Hypoglossal nerve stimulation

There is a nerve stimulation device that may work for certain people with moderate to severe OSA. It is called a hypoglossal nerve stimulation device and is sold under the brand name Inspire. The device has a remote control, so it can be turned on before going to sleep and turned off in the morning.

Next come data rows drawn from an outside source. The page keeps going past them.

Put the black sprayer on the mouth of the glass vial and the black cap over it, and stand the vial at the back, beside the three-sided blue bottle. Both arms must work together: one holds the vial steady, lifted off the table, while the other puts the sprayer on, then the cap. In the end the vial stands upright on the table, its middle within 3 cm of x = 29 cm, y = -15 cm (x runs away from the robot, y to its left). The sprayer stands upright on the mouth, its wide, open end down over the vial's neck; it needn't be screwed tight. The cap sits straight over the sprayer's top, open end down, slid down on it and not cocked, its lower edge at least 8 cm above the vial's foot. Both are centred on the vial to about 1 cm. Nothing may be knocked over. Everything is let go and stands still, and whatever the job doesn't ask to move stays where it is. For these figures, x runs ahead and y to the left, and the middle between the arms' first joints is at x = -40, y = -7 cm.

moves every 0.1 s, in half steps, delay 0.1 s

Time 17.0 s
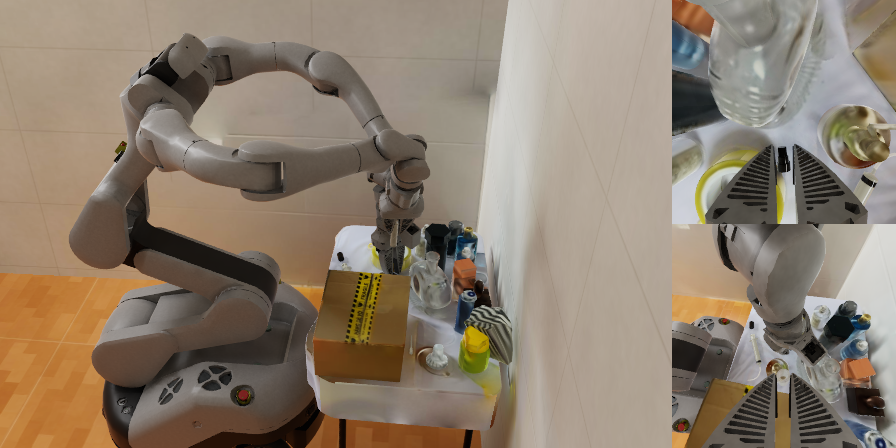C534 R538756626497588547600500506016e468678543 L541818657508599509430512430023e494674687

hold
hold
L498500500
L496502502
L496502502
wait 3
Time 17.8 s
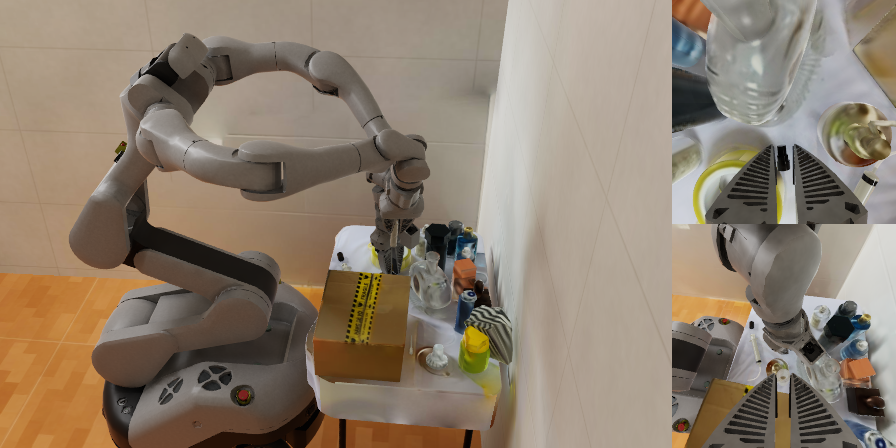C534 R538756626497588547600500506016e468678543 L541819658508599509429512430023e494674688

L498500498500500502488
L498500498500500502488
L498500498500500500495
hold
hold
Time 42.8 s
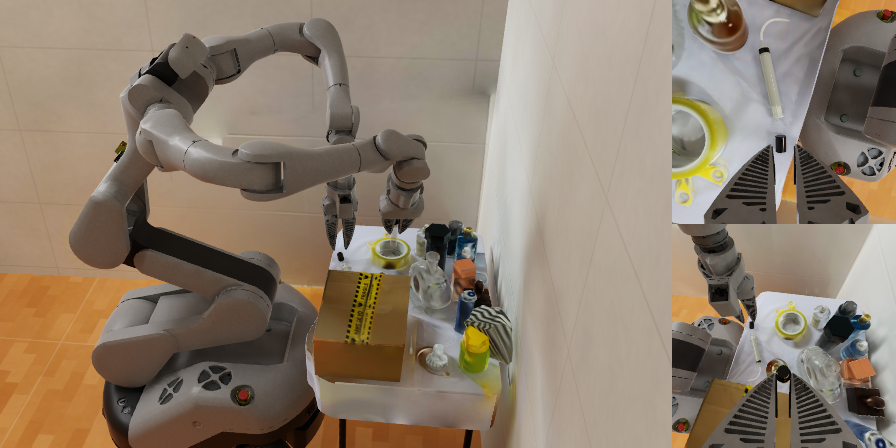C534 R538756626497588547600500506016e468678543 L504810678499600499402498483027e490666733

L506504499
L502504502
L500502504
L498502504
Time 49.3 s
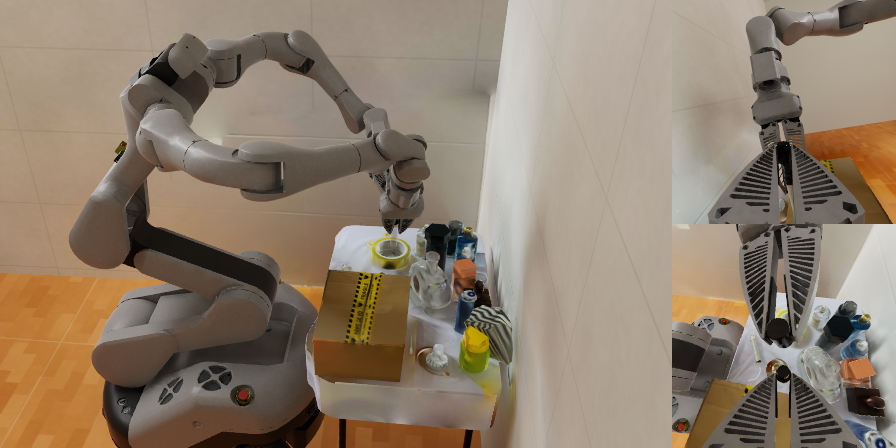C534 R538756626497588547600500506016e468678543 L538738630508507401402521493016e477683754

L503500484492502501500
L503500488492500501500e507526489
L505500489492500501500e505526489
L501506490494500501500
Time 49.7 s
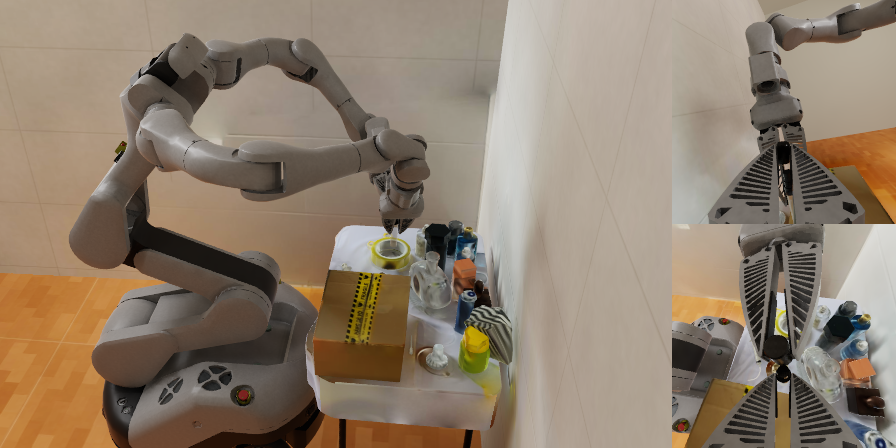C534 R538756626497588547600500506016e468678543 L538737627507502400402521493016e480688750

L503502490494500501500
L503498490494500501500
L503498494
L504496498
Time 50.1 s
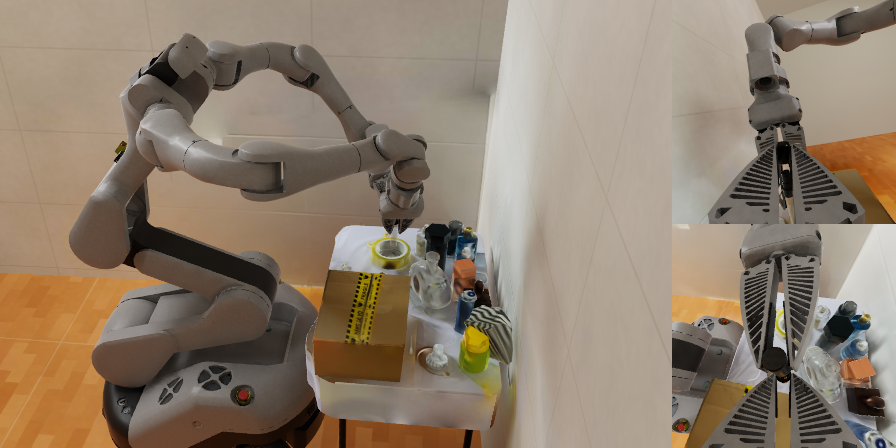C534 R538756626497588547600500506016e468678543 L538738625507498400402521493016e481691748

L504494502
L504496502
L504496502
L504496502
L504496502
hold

Inspire is placed under the skin of the neck and chest through 2 small incisions. Inspire synchs with your breathing at night and stimulates a motor nerve to nudge your tongue forward while you sleep. This keeps your airway open so you can breathe normally and peacefully. To qualify for Inspire, you must:5,7

  • Have struggled with CPAP or been unable to get consistent benefits from it
  • Be 18 years or older
  • Have a body mass index (BMI) below 32 (this varies by payor and can go up to 40)
  • Be diagnosed with moderate to severe obstructive sleep apnea with an apnea-hypopnea index (AHI) between 15 and 100
  • Children with Down syndrome 13 or older with severe OSA (AHI 10-50) who have already had their tonsils and adenoids removed

Before any surgery for sleep apnea is considered, your doctor will want to conduct a complete review of your medical history and current overall health. Surgery is usually a treatment of last resort, so lifestyle changes and CPAP machines will be tried first.

Treatment results and side effects can vary from person to person. This treatment information is not meant to replace professional medical advice. Talk to your doctor about what to expect before starting and while taking any treatment.